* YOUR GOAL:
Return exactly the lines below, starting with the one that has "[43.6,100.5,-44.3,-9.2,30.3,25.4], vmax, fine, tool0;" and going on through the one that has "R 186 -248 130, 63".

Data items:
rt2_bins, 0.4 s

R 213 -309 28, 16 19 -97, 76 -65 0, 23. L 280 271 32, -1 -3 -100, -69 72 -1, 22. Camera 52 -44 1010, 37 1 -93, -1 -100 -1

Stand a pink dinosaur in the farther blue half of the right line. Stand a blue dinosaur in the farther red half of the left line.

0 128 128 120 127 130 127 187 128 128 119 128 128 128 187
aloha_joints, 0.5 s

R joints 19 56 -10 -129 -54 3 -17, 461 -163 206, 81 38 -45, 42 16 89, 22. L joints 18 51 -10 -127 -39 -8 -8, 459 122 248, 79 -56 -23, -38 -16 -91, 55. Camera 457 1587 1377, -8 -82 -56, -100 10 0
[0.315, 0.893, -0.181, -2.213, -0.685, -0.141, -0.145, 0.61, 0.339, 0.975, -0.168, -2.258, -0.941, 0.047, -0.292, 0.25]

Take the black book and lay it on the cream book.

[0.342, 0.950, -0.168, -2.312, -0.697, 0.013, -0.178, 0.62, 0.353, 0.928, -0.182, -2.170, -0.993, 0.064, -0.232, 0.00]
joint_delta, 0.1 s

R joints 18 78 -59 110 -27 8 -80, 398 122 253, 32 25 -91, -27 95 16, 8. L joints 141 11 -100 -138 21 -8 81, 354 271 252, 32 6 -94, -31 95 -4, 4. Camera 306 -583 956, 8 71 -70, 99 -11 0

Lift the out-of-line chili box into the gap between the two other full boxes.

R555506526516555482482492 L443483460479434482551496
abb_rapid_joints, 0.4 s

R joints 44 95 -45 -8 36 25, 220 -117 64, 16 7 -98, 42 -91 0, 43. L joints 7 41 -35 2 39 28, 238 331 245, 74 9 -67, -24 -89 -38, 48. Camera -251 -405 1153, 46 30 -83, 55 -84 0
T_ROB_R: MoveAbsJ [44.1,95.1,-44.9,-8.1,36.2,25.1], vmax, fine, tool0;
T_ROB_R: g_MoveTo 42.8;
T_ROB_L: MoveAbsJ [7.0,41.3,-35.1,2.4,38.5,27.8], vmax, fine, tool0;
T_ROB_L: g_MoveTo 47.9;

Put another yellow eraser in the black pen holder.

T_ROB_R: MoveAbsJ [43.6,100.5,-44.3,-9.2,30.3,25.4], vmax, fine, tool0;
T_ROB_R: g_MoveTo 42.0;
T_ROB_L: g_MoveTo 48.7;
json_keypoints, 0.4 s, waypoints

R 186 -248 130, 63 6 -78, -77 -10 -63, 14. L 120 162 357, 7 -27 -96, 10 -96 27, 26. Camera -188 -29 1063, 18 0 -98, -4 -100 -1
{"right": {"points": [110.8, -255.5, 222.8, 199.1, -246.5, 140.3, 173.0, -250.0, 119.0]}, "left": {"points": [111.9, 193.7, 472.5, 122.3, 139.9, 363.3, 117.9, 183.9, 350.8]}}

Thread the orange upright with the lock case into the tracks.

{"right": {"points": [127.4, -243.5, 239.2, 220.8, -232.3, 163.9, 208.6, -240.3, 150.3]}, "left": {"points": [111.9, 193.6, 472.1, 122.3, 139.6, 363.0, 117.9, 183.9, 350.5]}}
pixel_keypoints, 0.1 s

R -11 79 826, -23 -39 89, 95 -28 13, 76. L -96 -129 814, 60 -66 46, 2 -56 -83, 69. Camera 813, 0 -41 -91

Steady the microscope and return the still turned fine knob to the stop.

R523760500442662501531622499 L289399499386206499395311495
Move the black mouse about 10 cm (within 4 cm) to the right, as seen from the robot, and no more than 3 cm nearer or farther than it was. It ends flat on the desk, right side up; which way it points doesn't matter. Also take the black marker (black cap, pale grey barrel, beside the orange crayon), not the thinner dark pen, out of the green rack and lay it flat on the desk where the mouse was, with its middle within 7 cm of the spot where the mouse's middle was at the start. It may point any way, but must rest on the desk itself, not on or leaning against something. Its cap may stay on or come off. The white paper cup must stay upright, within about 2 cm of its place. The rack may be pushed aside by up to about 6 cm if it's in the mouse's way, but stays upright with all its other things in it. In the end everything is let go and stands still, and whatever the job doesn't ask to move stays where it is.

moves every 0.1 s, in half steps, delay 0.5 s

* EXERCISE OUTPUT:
T_ROB_R: MoveAbsJ [43.6,100.5,-44.3,-9.2,30.3,25.4], vmax, fine, tool0;
T_ROB_R: g_MoveTo 42.0;
T_ROB_L: g_MoveTo 48.7;
json_keypoints, 0.4 s, waypoints

R 186 -248 130, 63 6 -78, -77 -10 -63, 14. L 120 162 357, 7 -27 -96, 10 -96 27, 26. Camera -188 -29 1063, 18 0 -98, -4 -100 -1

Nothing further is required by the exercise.